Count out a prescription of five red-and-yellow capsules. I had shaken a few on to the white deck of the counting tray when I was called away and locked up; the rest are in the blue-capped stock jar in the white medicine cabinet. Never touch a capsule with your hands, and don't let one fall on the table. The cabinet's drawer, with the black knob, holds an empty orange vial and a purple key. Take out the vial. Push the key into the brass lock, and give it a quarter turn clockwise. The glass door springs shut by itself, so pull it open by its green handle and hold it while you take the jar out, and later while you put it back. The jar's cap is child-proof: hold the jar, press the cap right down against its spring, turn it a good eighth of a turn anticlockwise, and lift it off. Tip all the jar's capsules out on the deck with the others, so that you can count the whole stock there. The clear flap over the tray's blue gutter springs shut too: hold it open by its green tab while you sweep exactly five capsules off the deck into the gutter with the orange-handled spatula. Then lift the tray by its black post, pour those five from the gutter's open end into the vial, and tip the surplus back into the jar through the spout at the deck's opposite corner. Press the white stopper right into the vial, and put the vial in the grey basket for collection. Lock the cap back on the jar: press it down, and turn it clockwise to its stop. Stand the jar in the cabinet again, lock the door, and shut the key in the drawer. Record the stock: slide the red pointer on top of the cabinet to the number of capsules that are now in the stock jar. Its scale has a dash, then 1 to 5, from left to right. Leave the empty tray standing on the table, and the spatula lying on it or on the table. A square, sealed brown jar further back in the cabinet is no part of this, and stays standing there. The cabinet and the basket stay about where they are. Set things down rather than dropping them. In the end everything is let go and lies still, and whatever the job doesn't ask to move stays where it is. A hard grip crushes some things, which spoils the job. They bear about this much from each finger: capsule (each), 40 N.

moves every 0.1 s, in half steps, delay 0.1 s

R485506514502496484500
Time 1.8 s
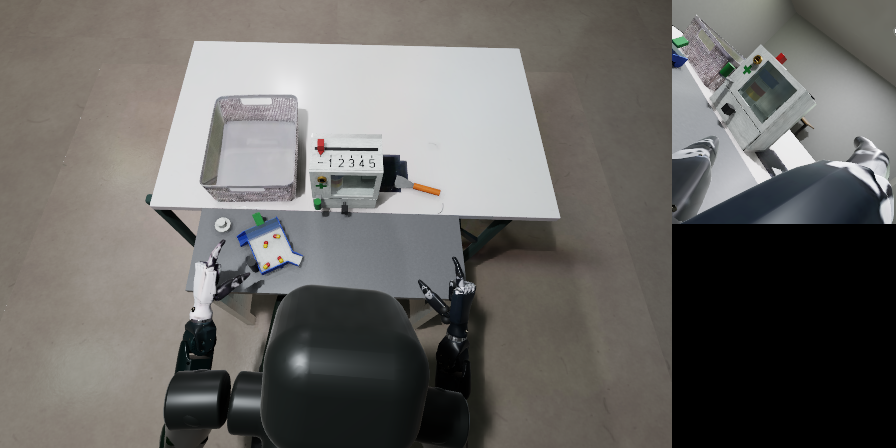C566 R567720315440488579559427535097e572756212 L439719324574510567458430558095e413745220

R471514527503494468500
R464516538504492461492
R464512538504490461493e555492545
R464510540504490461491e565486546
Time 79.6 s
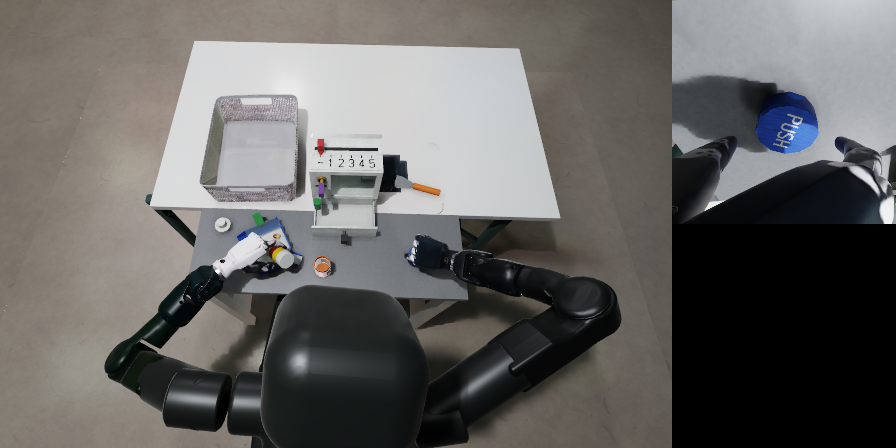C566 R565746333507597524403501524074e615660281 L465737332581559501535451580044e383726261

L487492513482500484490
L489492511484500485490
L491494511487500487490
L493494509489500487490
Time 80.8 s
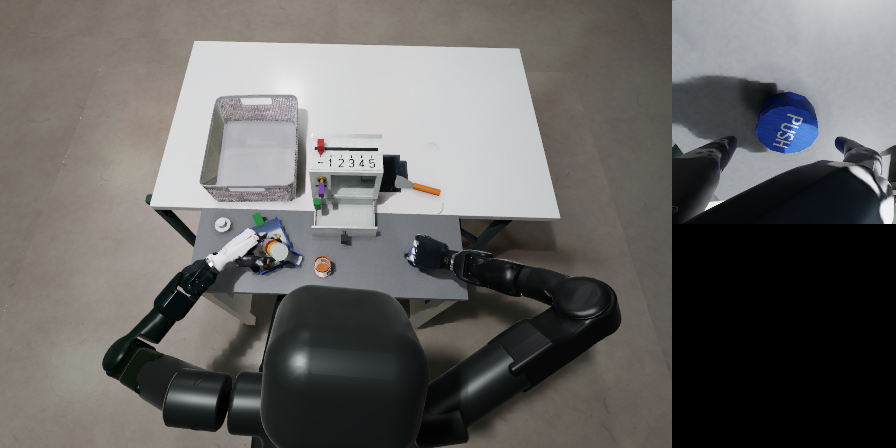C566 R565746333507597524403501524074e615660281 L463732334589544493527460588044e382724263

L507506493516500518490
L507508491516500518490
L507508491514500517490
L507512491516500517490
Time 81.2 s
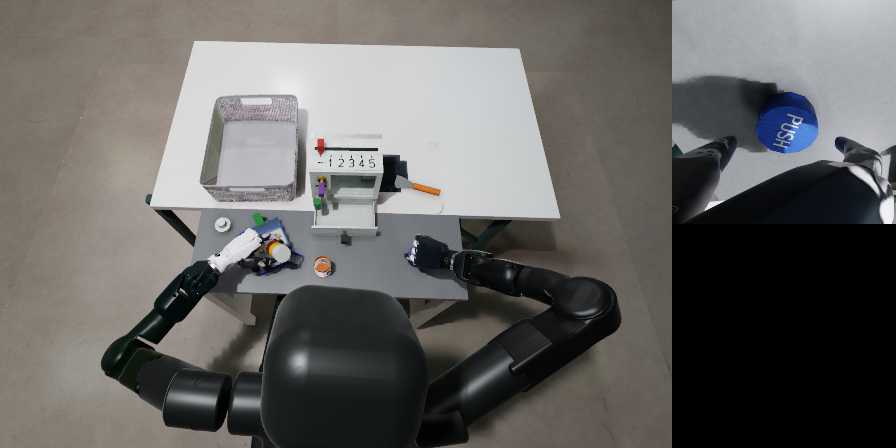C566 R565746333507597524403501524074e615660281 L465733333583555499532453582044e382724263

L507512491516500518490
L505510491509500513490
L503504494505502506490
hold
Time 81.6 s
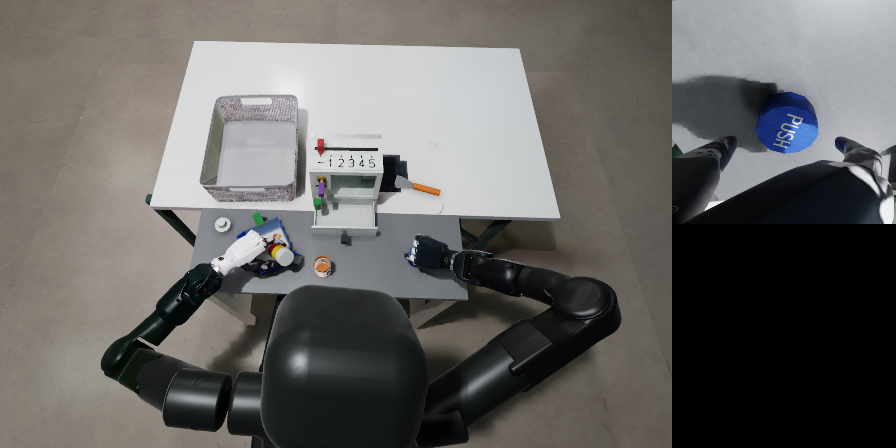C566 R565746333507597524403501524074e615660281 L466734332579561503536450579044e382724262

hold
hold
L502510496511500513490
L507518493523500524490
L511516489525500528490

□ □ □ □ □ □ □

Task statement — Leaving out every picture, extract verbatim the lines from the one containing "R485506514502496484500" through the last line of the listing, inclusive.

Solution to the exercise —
R485506514502496484500
Time 1.8 s
C566 R567720315440488579559427535097e572756212 L439719324574510567458430558095e413745220

R471514527503494468500
R464516538504492461492
R464512538504490461493e555492545
R464510540504490461491e565486546
Time 79.6 s
C566 R565746333507597524403501524074e615660281 L465737332581559501535451580044e383726261

L487492513482500484490
L489492511484500485490
L491494511487500487490
L493494509489500487490
Time 80.8 s
C566 R565746333507597524403501524074e615660281 L463732334589544493527460588044e382724263

L507506493516500518490
L507508491516500518490
L507508491514500517490
L507512491516500517490
Time 81.2 s
C566 R565746333507597524403501524074e615660281 L465733333583555499532453582044e382724263

L507512491516500518490
L505510491509500513490
L503504494505502506490
hold
Time 81.6 s
C566 R565746333507597524403501524074e615660281 L466734332579561503536450579044e382724262

hold
hold
L502510496511500513490
L507518493523500524490
L511516489525500528490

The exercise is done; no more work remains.